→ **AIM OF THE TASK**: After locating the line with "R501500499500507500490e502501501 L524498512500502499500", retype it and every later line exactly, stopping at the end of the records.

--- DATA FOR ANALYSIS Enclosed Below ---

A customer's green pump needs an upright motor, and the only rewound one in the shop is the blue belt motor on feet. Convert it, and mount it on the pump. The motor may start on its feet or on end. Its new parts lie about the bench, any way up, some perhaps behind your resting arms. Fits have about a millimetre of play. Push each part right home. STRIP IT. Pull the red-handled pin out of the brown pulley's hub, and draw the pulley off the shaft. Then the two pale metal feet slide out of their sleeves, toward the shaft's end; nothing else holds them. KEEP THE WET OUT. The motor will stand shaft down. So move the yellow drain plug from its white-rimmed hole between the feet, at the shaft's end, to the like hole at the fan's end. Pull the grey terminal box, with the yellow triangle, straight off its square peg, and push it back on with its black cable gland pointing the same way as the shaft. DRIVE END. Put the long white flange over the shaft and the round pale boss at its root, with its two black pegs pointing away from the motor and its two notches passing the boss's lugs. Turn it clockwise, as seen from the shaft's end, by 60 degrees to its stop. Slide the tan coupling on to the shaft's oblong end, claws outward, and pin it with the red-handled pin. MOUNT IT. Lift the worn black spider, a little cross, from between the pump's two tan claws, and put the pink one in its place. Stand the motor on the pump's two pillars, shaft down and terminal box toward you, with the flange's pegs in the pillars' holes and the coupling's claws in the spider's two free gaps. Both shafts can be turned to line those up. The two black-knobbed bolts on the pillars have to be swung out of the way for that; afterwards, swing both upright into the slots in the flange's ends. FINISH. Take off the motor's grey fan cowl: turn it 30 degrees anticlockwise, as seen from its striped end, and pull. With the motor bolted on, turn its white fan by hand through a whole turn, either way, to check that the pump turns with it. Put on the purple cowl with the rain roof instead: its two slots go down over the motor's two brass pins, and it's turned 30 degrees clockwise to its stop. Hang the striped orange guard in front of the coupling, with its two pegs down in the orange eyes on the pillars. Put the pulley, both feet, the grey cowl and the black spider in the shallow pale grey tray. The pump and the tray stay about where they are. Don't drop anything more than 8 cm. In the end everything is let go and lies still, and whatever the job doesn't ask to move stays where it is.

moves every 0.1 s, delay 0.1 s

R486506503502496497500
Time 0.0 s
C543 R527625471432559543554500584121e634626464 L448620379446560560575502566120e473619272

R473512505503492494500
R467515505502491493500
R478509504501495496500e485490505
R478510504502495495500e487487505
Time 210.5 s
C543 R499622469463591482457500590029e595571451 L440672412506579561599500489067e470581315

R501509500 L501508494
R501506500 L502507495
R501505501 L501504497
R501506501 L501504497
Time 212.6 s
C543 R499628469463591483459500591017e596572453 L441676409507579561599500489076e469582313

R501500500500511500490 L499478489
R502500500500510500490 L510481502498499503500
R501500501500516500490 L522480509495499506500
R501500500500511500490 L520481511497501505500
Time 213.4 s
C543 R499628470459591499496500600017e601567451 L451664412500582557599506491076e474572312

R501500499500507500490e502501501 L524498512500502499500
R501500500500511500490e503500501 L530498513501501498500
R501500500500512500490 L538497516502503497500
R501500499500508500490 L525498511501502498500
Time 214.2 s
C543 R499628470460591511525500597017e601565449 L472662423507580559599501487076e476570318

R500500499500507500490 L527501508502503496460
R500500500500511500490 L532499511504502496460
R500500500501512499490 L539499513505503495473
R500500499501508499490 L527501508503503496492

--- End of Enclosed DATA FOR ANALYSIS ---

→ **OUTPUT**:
R501500499500507500490e502501501 L524498512500502499500
R501500500500511500490e503500501 L530498513501501498500
R501500500500512500490 L538497516502503497500
R501500499500508500490 L525498511501502498500
Time 214.2 s
C543 R499628470460591511525500597017e601565449 L472662423507580559599501487076e476570318

R500500499500507500490 L527501508502503496460
R500500500500511500490 L532499511504502496460
R500500500501512499490 L539499513505503495473
R500500499501508499490 L527501508503503496492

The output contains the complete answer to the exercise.